The definition of $X$ as a random variable according to Wiki is as follows:
$Let (\Omega, \mathcal{F}, P)$ be a probability space and $(E, > \mathcal{E})$ a measurable space. Then an $(E, \mathcal{E})$-valued random variable is a function $X\colon \Omega \to E$ which is $(\mathcal{F}, \mathcal{E})$-measurable. The latter means that, for every subset $B\in\mathcal{E}$, its preimage $X^{-1}(B)\in > \mathcal{F}$ where $X^{-1}(B) = \{\omega : X(\omega)\in B\}$. This definition enables us to measure any subset B in the target space by looking at its preimage, which by assumption is measurable.
And for real-valued random variables:
In this case the observation space is the real numbers. Recall, $(\Omega, \mathcal{F}, P)$ is the probability space. For real observation space, the function $X\colon \Omega \rightarrow > \mathbb{R}$ is a real-valued random variable if:
$\{ \omega : X(\omega) \le r \} \in \mathcal{F} \qquad \forall r \in > \mathbb{R}$.
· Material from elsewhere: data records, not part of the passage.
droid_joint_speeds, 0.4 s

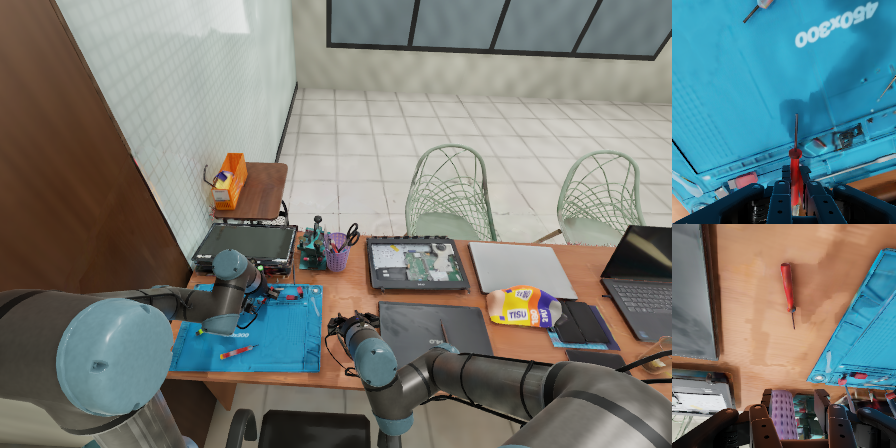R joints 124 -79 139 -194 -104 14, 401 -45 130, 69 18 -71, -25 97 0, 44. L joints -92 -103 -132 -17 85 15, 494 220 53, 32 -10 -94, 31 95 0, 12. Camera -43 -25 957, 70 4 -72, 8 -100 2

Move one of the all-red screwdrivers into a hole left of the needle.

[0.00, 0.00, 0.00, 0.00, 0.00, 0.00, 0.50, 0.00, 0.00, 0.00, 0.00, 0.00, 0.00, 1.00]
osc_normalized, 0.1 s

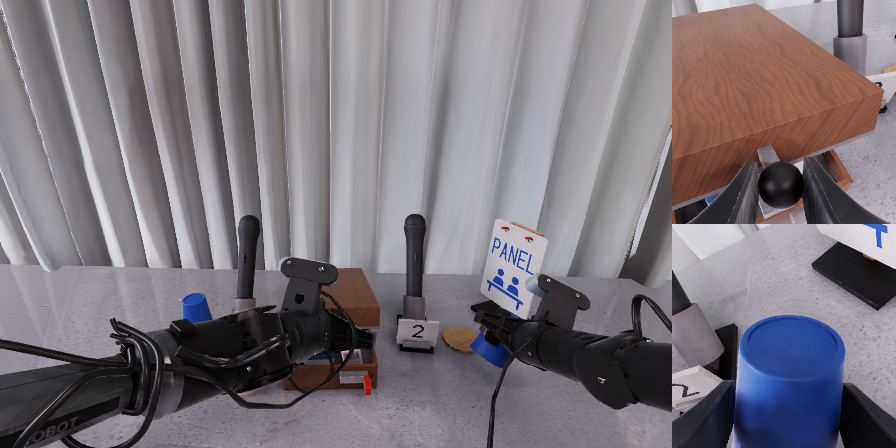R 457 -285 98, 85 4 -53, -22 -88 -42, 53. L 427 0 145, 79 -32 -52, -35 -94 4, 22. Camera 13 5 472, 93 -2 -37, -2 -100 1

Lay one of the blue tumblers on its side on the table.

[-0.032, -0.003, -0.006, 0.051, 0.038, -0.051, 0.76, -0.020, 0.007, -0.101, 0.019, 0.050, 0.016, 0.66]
Now in statistics and fields alike, they introduce random variables like $X \sim p(x)$ where $p(x)$ is a probability distribution. My question is if you say that $X\sim p(x)$ and $Y\sim p(x)$ how can these two represent two different random variables (like two different standard normal random variables) when they are sampled from the same $p(x)$, viz. how should you translate this to the formal measure theoretic definition that could differentiate between these two?